Repeatability The new USP requires that the repeatability of a balance be determined based on at least 10 comparable weighed values. For this test, Sartorius recommends using one weight close to approximately half of the maximum capacity of the particular balance (in other words, for a 200 g analytical balance, you need to use a weight of 100 g). The USP states that it is not necessary to use a small test weight to assess the repeatability. Sartorius recommends performing a repeatability test at approximately half of a balance's maximum capacity in order to combine the repeatability test and the accuracy test (the accuracy test is described later in this document).

Determine the standard deviation from 10 comparable weighed values and multiply these by an expansion factor of 2 (in other words, 2 x the std. deviation). If this value is multiplied by 1,000, this will yield the starting point of the operating range for a particular balance.

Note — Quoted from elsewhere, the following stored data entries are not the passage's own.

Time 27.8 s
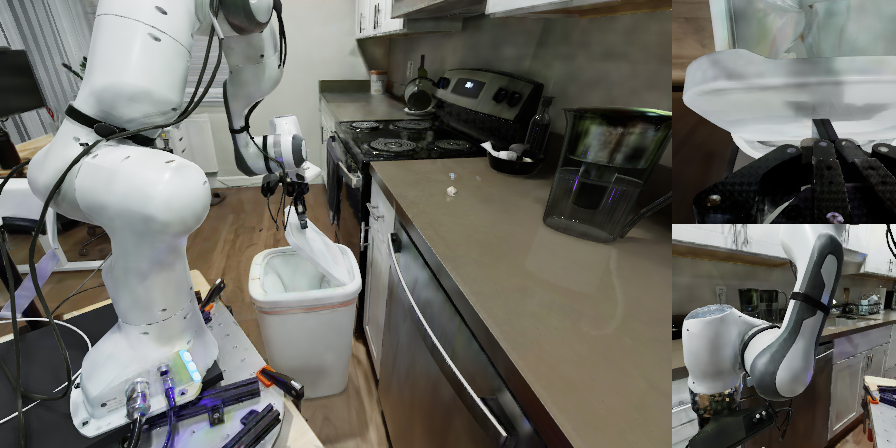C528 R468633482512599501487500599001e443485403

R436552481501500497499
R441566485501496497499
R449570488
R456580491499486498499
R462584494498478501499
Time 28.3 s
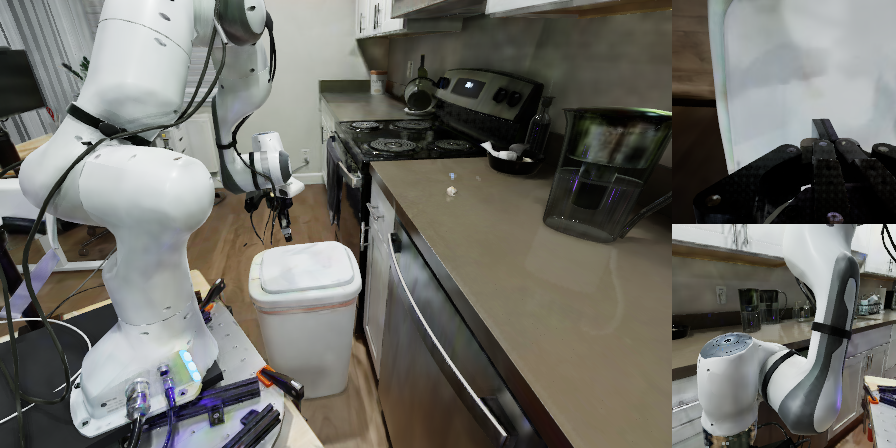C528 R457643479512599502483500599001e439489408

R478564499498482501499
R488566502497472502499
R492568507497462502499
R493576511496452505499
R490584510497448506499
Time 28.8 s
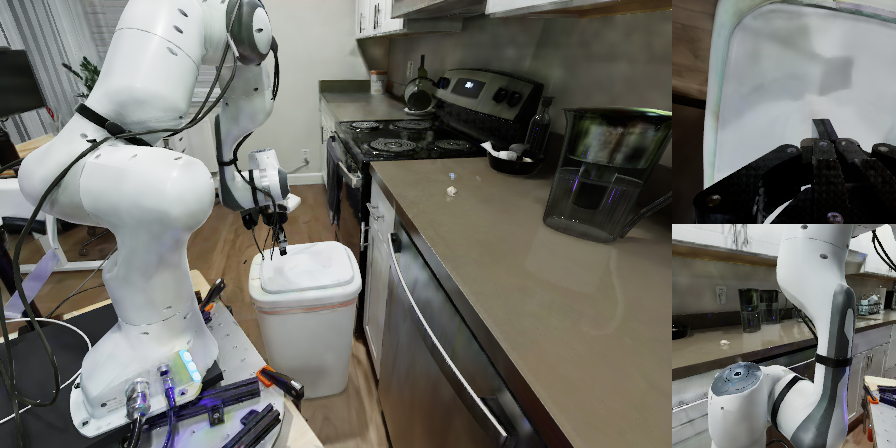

If a standard deviation less than 0.41 digit is obtained (in other words, 0.041 mg for an analytical balance with a readability of 0.1 mg), this must be replaced by 0.41 d so that the smallest possible starting point of an operating range of up to 820 d (2 * 0.41 * 1,000) is obtained. For an analytical balance with a readability of 0.1 mg, this means the starting point yielded is 82 mg.